27. A car travels along a horizontal road which is an
arc of a circle of radius 125m. the greatest speed.
at which the car can travel without slipping is
42km/hr. Find the coefficient of friction between
the tyres of the car and the road surface.
To start solving this problem, we need to use the formula for centripetal force:
F = m * (v^2 / r)
Where:
F is the centripetal force
m is the mass of the car
v is the velocity of the car
r is the radius of the circle
Since the car is not slipping, the frictional force provides the necessary centripetal force. Therefore, we can write:
F_friction = m * (v^2 / r)
The frictional force can also be written as:
F_friction = μ * N
Where:
μ is the coefficient of friction
N is the normal force
The normal force, N, is equal to the weight of the car, so we can write:
N = m * g
Where:
g is the acceleration due to gravity (approximately 9.8 m/s^2)
Substituting these equations into our original equation, we get:
μ * m * g = m * (v^2 / r)
Simplifying further:
μ * g = v^2 / r
Now we can plug in the given values:
g ≈ 9.8 m/s^2
v = 42 km/hr = (42 * 1000) / 3600 m/s (converting km/hr to m/s)
r = 125 m
Calculating further:
μ * 9.8 = ((42 * 1000) / 3600)^2 / 125
μ * 9.8 = 441 / 125
μ = (441 / 125) * (1 / 9.8)
μ ≈ 0.36
Therefore, the coefficient of friction between the tires of the car and the road surface is approximately 0.36.

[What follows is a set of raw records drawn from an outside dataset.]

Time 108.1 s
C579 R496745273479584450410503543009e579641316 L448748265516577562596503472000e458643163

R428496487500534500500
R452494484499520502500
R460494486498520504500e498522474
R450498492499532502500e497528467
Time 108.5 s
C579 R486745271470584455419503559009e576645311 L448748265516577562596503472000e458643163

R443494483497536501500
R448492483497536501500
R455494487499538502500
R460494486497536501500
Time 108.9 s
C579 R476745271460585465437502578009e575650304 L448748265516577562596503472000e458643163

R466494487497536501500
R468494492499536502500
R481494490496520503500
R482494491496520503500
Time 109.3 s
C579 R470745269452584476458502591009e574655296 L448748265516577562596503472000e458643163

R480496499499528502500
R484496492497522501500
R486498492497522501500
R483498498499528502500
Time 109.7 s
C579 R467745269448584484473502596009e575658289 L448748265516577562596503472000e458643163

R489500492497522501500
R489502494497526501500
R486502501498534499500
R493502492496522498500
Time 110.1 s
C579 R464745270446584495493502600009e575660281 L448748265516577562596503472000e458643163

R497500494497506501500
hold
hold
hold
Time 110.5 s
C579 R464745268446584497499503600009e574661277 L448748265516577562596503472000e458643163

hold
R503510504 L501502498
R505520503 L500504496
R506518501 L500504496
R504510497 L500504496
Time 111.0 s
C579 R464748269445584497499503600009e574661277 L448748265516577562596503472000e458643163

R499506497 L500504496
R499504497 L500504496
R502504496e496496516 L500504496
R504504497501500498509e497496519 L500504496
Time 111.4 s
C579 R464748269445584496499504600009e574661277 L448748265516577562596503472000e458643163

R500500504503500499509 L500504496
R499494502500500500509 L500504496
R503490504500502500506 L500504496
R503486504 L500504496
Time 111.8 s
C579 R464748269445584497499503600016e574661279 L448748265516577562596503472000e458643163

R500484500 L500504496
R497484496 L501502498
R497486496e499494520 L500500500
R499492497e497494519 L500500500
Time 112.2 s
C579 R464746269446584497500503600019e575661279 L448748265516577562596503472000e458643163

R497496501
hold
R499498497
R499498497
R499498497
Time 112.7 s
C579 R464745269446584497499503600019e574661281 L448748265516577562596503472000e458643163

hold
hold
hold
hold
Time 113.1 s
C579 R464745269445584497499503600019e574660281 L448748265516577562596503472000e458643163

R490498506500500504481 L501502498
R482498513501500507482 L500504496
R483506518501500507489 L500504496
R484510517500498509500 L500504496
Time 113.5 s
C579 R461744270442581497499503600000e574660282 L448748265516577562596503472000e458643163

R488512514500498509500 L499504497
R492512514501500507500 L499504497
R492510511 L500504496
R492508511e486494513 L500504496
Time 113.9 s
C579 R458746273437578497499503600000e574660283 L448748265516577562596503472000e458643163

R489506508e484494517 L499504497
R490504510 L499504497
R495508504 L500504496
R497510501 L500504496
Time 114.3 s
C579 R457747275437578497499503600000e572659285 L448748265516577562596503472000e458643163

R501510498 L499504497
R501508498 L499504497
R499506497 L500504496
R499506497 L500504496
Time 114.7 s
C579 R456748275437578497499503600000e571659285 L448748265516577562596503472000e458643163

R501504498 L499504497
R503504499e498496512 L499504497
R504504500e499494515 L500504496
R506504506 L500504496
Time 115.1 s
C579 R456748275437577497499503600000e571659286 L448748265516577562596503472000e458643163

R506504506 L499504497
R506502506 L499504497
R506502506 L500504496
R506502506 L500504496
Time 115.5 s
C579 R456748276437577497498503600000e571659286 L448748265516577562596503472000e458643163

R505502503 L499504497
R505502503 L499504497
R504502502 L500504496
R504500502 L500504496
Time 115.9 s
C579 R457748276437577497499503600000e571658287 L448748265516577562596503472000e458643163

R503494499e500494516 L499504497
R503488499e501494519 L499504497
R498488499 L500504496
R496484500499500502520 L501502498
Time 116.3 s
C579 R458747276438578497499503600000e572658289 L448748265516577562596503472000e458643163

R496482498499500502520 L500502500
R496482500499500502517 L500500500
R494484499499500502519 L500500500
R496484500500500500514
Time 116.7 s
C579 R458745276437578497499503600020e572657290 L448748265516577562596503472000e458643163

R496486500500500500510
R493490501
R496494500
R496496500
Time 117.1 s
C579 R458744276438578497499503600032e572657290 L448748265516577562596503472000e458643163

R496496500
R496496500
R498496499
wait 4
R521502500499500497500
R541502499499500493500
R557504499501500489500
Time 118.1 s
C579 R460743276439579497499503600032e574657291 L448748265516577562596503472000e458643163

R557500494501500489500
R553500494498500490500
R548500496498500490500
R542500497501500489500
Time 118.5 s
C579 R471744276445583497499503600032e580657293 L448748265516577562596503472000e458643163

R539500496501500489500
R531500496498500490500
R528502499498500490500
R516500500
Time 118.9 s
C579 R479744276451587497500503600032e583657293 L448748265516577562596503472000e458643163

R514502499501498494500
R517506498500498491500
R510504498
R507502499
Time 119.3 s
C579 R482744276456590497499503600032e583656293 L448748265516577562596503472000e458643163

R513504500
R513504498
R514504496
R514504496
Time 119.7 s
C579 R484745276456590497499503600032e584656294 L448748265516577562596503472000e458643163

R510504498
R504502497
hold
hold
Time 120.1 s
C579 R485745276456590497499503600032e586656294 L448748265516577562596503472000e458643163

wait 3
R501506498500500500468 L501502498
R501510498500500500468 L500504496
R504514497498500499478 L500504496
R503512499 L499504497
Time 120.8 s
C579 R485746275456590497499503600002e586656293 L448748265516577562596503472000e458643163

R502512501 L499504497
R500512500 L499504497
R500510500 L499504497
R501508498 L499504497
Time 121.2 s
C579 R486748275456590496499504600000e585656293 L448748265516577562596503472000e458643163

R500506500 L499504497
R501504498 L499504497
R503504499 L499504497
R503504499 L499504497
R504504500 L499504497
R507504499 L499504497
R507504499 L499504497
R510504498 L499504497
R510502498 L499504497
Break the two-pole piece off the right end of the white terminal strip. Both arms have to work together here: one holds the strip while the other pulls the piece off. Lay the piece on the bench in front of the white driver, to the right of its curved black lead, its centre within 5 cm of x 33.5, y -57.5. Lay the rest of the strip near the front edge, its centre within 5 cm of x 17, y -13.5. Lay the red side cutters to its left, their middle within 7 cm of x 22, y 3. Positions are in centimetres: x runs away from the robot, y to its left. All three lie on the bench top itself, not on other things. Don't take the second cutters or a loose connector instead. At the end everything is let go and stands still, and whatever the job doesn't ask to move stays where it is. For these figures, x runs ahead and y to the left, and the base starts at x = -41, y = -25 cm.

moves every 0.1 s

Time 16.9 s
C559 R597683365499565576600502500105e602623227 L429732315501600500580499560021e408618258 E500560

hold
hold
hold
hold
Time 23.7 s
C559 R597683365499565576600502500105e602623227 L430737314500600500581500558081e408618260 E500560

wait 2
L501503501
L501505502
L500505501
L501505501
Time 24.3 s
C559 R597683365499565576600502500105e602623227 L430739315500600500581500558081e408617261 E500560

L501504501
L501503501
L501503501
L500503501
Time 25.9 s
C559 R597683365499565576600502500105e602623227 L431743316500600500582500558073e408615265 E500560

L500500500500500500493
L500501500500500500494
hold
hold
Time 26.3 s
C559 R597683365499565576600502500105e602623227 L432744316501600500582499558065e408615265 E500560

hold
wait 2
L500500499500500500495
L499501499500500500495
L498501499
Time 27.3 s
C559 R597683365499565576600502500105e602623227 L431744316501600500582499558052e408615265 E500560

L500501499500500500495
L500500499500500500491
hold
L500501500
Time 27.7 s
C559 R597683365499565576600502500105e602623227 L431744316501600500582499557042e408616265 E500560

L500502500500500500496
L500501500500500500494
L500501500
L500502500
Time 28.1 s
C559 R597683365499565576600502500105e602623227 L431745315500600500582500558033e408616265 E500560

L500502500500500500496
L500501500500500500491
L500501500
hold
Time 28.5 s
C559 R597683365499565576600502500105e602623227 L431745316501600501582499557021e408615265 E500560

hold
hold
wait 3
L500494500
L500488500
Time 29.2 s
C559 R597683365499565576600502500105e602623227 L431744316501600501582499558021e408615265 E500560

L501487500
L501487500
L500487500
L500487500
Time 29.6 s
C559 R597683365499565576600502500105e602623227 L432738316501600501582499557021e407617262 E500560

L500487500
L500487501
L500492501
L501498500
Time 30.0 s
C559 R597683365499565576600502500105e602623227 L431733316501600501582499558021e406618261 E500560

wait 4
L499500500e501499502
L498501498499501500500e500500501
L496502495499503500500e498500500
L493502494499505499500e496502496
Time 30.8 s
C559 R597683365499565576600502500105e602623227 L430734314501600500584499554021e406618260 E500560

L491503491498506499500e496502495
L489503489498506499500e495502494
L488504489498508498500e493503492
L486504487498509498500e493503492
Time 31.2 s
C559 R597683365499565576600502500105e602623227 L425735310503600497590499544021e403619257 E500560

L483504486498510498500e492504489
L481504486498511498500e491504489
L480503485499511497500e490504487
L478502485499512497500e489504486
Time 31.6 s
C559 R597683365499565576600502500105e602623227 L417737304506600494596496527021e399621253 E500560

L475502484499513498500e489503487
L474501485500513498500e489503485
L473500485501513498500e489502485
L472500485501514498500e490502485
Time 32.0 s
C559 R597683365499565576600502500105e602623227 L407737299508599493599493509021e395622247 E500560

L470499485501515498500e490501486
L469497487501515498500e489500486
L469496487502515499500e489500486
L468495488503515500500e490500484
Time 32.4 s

To find the coefficient of friction between the tires of the car and the road surface, we need to consider the forces acting on the car while it is making a turn.
1. Identify the known values:
- Radius of the road, r = 125 m
- Maximum speed without slipping, v = 42 km/hr = 11.67 m/s
2. Calculate the acceleration of the car:
The maximum speed is the tangential speed of the car. Using the formula v = ωr, where ω is the angular velocity, we can find the angular velocity:
v = ωr
11.67 = ω * 125
ω = 0.09336 rad/s
Now, using the formula for centripetal acceleration, a = ω^2r, we can calculate the acceleration:
a = (0.09336)^2 * 125
a ≈ 1.17 m/s^2
3. Calculate the net force acting on the car:
The net force is the centripetal force required to keep the car moving in a circle. Using the formula F = ma, the net force can be calculated:
F = m * a
4. Calculate the normal force:
The normal force is the force exerted by the ground on the car and is equal to the weight of the car due to the absence of vertical acceleration. It can be calculated as:
N = m * g
5. Calculate the frictional force:
The frictional force is the force that opposes the motion of the car. It can be calculated as:
f = μ * N
6. Set up an equation for the net force:
Since the net force is equal to the frictional force, we can write:
F = f
7. Substitute the values and solve for the coefficient of friction:
m * a = μ * m * g
a = μ * g
μ = a / g
μ = 1.17 / 9.81
μ ≈ 0.12
Therefore, the coefficient of friction between the tires of the car and the road surface is approximately 0.12.